"For the most part, Julian felt constrained, smothered by the decorous propriety of Yale and the stuffy weight of its past. Julian wrote a drama column for the Yale Daily News in the spring of 1943. He was reading voraciously, less to satisfy course requirements than his own curiosity. Wallace Fowlie, one of the few professors he admired, had once shared a flat with the poet W.H. Auden and told Julian that Auden only read what would assist him in writing his poetry, a fact that if emulated could not have helped Julian very much as a student."
From the Book "The Living Theatre: Art, Exile, and Outrage" by John Tytell Page 13
As I noted that I just completed page 12 and was a little more than half way down 13 and I already counted the use of "every day" three times --- sitting in the leather Manhattan chair in the office reading this book I felt this uncanny notion that this was exactly what I was supposed to be doing at this time and place and that allot of my reading, thinking, writing, conversations of "my path" led me and prepared me for this.
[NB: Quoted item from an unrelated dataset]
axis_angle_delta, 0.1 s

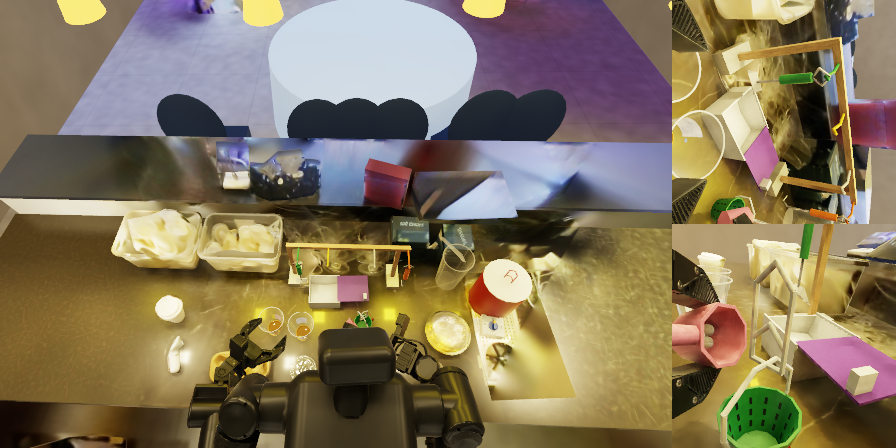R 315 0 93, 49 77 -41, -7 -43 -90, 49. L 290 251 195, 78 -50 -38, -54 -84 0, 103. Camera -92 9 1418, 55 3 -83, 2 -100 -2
Consequently, when I read the name "Wallace Fowlie" it truly and sincerely made me organically smile both inside and out with an ethereal glow.
I recalled a precise part of the conversation I had with Wallace Fowlie the first time I visited with him in Chapel Hill, N.C. while he was enjoying his status of James B. Duke Professor Emeritus of French and Italian Literature and also used by Duke University as an expert psychoanalyst --- Wallace Fowlie emphatically stated to me that there were no coincidences --- That's why I was there --- That's why we became friends.
Wallace Fowlie was working on a book up until the time of his death on this very thing he had asserted to me and was quietly preparing for the world of serious literature: "no coincidences." During our first conversation and while he conveyed this notion to me he used a story to demonstrate his point about his first meeting with John F. Kennedy when they were boys by a pond in Massachusetts.